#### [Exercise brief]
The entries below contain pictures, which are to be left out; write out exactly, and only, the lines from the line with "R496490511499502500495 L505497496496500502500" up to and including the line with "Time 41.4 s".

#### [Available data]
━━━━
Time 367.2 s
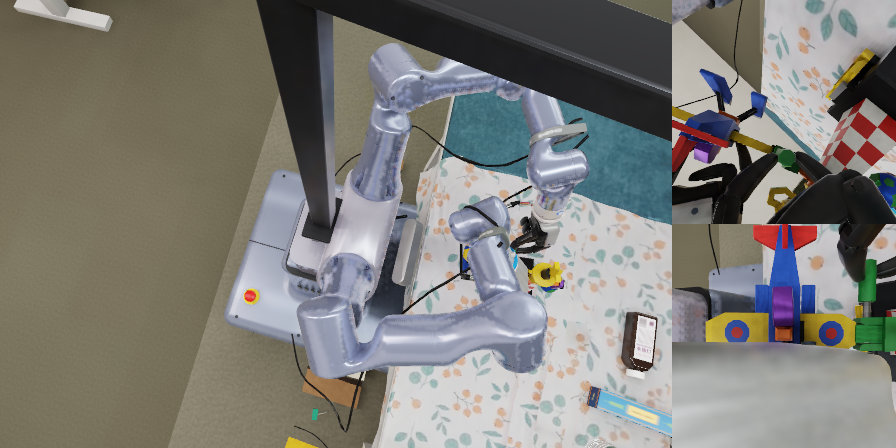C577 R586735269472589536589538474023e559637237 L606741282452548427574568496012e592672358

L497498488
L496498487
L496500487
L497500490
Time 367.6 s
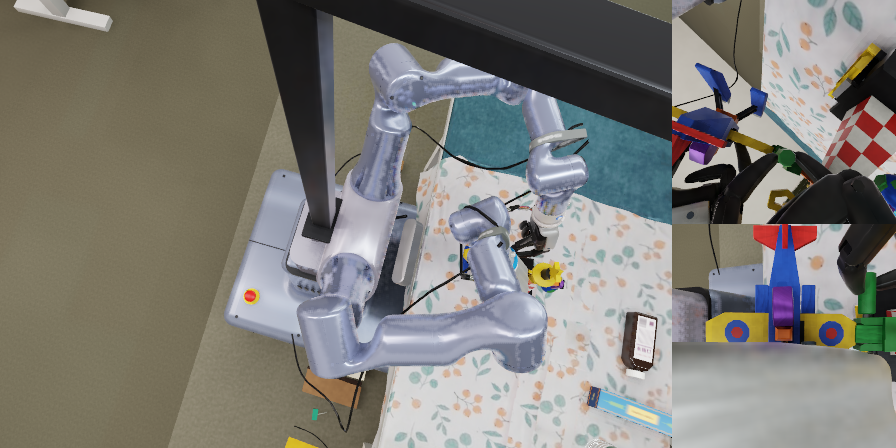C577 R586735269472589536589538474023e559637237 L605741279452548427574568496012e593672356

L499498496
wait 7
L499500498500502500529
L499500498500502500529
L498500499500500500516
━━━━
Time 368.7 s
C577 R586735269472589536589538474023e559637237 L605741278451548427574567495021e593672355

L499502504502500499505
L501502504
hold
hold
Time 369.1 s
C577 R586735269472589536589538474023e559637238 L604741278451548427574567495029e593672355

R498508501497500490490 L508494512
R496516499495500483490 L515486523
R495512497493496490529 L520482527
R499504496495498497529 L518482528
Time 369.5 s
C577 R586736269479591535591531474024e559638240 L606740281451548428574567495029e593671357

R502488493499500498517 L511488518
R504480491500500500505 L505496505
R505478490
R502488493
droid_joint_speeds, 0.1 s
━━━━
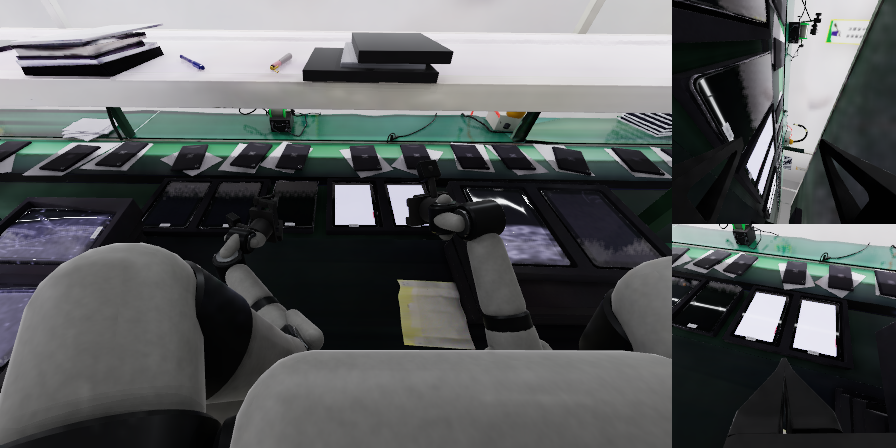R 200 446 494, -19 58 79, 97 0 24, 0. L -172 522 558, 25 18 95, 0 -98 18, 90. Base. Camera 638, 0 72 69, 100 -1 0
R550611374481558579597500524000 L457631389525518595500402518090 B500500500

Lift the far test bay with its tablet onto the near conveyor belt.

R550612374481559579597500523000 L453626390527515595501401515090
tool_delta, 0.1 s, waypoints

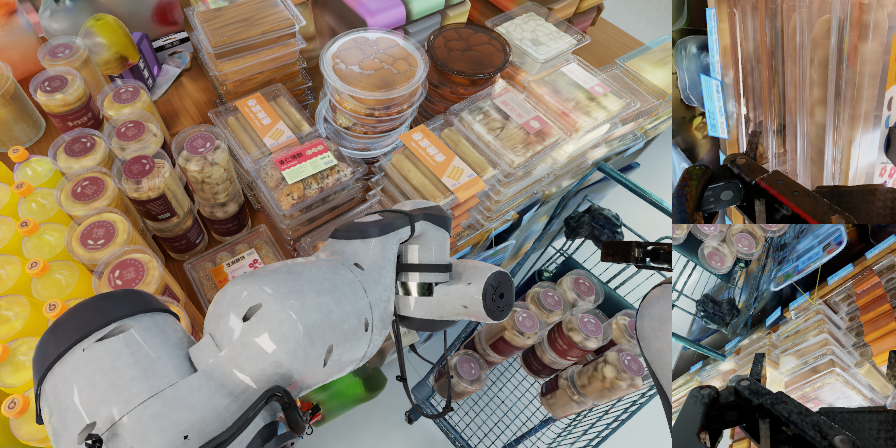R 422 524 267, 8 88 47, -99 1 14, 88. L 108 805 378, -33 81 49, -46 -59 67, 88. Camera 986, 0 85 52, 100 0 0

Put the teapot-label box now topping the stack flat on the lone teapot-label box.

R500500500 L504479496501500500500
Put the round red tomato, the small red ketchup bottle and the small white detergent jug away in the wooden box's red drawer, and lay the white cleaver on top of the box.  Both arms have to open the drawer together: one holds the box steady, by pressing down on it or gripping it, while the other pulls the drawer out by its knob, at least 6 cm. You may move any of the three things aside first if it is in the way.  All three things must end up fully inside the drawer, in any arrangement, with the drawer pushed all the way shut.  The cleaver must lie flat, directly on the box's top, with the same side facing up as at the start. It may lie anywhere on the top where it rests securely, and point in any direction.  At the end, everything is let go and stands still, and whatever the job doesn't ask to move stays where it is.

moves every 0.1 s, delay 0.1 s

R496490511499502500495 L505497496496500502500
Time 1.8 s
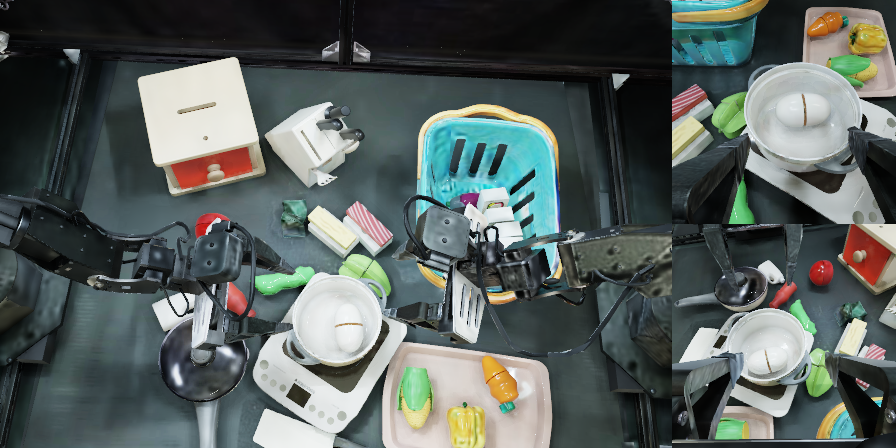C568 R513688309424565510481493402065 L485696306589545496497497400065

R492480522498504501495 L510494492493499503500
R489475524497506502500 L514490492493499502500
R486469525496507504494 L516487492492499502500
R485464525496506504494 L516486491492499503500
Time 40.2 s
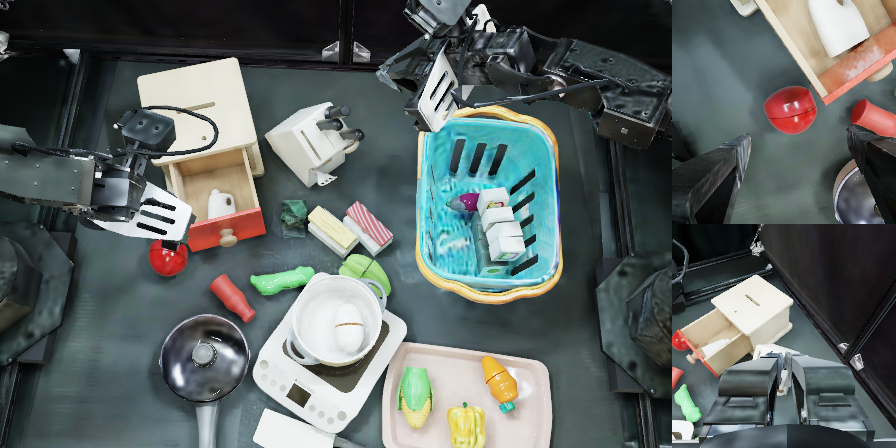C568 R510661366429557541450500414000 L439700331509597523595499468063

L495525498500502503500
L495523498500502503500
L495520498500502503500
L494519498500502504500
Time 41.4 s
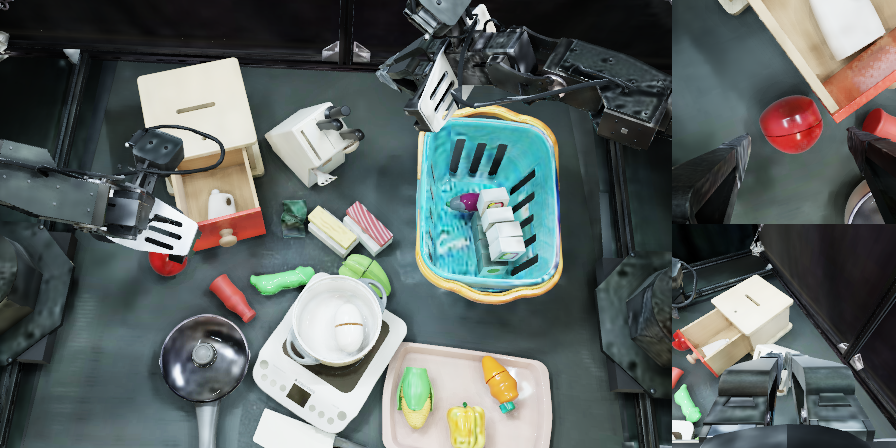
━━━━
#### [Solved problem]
R496490511499502500495 L505497496496500502500
Time 1.8 s
C568 R513688309424565510481493402065 L485696306589545496497497400065

R492480522498504501495 L510494492493499503500
R489475524497506502500 L514490492493499502500
R486469525496507504494 L516487492492499502500
R485464525496506504494 L516486491492499503500
Time 40.2 s
C568 R510661366429557541450500414000 L439700331509597523595499468063

L495525498500502503500
L495523498500502503500
L495520498500502503500
L494519498500502504500
Time 41.4 s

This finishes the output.